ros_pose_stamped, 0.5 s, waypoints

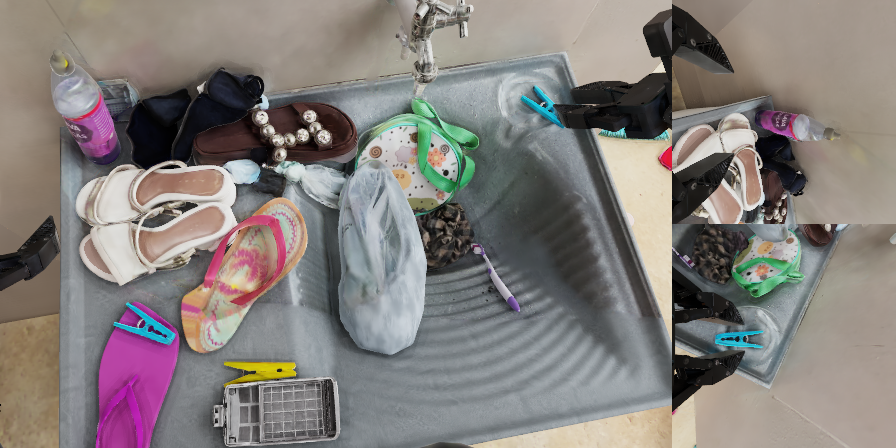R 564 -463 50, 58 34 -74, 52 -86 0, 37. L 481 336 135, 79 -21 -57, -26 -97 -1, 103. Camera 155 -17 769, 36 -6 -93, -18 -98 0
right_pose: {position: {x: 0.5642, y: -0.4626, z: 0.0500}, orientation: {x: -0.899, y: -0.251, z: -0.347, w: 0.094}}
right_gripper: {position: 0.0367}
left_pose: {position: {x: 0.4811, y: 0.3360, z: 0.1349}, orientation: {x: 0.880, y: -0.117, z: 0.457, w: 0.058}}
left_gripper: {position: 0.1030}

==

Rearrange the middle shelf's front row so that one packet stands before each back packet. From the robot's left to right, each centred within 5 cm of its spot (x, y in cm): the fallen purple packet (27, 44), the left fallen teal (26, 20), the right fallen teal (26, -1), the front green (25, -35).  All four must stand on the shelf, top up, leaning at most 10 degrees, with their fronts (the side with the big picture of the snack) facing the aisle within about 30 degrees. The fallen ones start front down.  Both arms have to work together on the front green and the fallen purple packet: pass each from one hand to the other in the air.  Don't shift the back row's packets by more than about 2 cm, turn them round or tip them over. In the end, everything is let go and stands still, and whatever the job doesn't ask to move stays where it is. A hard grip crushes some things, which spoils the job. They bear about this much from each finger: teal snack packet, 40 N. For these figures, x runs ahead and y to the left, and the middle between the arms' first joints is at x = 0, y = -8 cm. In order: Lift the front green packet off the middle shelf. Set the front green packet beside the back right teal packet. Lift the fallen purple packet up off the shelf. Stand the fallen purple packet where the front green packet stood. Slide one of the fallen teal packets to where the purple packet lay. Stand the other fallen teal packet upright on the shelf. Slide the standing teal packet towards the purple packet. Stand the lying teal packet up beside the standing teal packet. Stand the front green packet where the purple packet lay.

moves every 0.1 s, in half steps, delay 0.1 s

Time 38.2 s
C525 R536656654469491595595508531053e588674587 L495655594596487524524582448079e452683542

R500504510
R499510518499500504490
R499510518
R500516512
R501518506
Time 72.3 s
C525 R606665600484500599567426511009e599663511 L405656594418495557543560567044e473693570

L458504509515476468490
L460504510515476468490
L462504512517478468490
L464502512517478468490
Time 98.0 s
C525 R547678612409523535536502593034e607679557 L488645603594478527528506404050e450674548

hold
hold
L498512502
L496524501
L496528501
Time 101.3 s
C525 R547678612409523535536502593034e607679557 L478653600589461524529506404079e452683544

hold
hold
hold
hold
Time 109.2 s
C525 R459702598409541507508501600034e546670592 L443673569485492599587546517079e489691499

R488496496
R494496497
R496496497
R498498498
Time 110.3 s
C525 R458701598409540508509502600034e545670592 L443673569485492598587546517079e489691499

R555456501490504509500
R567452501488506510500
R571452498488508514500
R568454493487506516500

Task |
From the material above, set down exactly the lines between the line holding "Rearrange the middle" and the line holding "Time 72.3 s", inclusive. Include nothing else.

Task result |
Rearrange the middle shelf's front row so that one packet stands before each back packet. From the robot's left to right, each centred within 5 cm of its spot (x, y in cm): the fallen purple packet (27, 44), the left fallen teal (26, 20), the right fallen teal (26, -1), the front green (25, -35).  All four must stand on the shelf, top up, leaning at most 10 degrees, with their fronts (the side with the big picture of the snack) facing the aisle within about 30 degrees. The fallen ones start front down.  Both arms have to work together on the front green and the fallen purple packet: pass each from one hand to the other in the air.  Don't shift the back row's packets by more than about 2 cm, turn them round or tip them over. In the end, everything is let go and stands still, and whatever the job doesn't ask to move stays where it is. A hard grip crushes some things, which spoils the job. They bear about this much from each finger: teal snack packet, 40 N. For these figures, x runs ahead and y to the left, and the middle between the arms' first joints is at x = 0, y = -8 cm. In order: Lift the front green packet off the middle shelf. Set the front green packet beside the back right teal packet. Lift the fallen purple packet up off the shelf. Stand the fallen purple packet where the front green packet stood. Slide one of the fallen teal packets to where the purple packet lay. Stand the other fallen teal packet upright on the shelf. Slide the standing teal packet towards the purple packet. Stand the lying teal packet up beside the standing teal packet. Stand the front green packet where the purple packet lay.

moves every 0.1 s, in half steps, delay 0.1 s

Time 38.2 s
C525 R536656654469491595595508531053e588674587 L495655594596487524524582448079e452683542

R500504510
R499510518499500504490
R499510518
R500516512
R501518506
Time 72.3 s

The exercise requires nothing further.